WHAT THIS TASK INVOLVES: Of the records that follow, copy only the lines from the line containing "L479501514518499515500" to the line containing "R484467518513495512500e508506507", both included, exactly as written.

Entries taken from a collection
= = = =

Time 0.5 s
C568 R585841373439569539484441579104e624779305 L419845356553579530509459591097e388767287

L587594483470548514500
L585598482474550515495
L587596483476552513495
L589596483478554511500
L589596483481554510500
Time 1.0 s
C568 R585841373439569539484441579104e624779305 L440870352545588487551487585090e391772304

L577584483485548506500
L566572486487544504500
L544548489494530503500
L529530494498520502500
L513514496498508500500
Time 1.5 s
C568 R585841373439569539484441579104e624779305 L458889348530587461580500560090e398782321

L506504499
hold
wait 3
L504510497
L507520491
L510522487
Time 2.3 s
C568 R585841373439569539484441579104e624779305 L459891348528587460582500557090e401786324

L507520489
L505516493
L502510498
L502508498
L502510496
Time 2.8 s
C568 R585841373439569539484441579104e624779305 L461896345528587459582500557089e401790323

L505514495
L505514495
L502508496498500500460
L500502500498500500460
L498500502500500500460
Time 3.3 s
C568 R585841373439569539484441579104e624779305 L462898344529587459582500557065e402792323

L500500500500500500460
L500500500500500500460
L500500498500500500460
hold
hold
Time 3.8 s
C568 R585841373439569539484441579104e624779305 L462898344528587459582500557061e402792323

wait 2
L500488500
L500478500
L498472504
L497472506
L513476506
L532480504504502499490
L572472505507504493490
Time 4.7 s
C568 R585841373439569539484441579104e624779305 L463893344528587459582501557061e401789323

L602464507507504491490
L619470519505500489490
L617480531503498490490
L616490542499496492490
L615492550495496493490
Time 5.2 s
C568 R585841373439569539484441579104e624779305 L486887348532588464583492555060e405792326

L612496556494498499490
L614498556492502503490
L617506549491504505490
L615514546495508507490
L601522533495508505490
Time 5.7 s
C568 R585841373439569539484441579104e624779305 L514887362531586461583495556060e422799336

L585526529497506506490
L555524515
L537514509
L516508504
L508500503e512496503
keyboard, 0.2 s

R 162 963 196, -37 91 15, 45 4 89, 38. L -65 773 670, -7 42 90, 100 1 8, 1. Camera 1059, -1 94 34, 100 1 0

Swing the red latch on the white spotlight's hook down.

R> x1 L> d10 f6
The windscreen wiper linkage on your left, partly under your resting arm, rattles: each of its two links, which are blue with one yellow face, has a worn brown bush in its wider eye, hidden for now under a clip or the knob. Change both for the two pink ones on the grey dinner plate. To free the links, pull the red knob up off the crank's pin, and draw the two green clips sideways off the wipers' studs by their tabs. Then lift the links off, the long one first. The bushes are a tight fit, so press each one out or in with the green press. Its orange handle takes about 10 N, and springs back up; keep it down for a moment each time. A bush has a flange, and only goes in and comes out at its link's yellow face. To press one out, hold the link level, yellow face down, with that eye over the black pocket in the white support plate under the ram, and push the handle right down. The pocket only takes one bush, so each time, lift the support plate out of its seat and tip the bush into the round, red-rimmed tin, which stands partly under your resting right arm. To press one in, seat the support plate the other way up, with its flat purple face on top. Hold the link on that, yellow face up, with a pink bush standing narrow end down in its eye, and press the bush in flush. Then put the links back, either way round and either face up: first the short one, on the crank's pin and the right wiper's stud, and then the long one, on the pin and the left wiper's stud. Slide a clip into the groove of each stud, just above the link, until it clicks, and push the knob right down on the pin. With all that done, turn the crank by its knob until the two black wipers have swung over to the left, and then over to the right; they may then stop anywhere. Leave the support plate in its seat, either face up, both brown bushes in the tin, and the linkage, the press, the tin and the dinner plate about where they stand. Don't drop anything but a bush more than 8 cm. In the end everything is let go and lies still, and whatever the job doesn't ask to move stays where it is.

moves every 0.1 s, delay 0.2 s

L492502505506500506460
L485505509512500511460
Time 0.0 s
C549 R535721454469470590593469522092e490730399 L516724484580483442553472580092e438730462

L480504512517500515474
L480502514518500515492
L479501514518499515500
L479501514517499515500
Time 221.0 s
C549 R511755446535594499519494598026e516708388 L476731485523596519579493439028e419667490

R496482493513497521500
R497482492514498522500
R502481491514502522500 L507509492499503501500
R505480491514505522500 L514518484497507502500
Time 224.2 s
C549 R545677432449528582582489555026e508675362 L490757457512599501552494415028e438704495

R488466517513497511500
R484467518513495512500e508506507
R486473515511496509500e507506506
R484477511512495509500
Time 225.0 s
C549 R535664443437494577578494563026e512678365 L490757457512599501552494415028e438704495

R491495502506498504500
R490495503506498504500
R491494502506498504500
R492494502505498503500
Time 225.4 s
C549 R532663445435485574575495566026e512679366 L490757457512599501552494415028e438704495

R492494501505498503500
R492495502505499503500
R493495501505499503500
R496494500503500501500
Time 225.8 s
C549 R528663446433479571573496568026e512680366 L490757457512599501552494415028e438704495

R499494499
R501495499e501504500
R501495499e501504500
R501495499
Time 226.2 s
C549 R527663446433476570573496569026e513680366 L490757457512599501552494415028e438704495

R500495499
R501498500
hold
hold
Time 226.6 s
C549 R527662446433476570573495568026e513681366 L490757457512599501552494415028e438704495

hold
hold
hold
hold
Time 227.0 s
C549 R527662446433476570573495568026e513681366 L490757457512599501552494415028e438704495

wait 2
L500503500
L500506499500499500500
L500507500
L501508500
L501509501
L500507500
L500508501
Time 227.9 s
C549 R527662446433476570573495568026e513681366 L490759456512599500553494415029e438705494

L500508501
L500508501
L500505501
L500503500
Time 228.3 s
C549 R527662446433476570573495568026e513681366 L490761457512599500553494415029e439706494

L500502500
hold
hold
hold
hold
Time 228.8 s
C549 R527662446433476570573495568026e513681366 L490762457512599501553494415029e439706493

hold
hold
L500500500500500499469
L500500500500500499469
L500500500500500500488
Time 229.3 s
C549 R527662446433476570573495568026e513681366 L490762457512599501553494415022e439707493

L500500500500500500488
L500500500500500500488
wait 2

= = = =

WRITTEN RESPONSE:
L479501514518499515500
L479501514517499515500
Time 221.0 s
C549 R511755446535594499519494598026e516708388 L476731485523596519579493439028e419667490

R496482493513497521500
R497482492514498522500
R502481491514502522500 L507509492499503501500
R505480491514505522500 L514518484497507502500
Time 224.2 s
C549 R545677432449528582582489555026e508675362 L490757457512599501552494415028e438704495

R488466517513497511500
R484467518513495512500e508506507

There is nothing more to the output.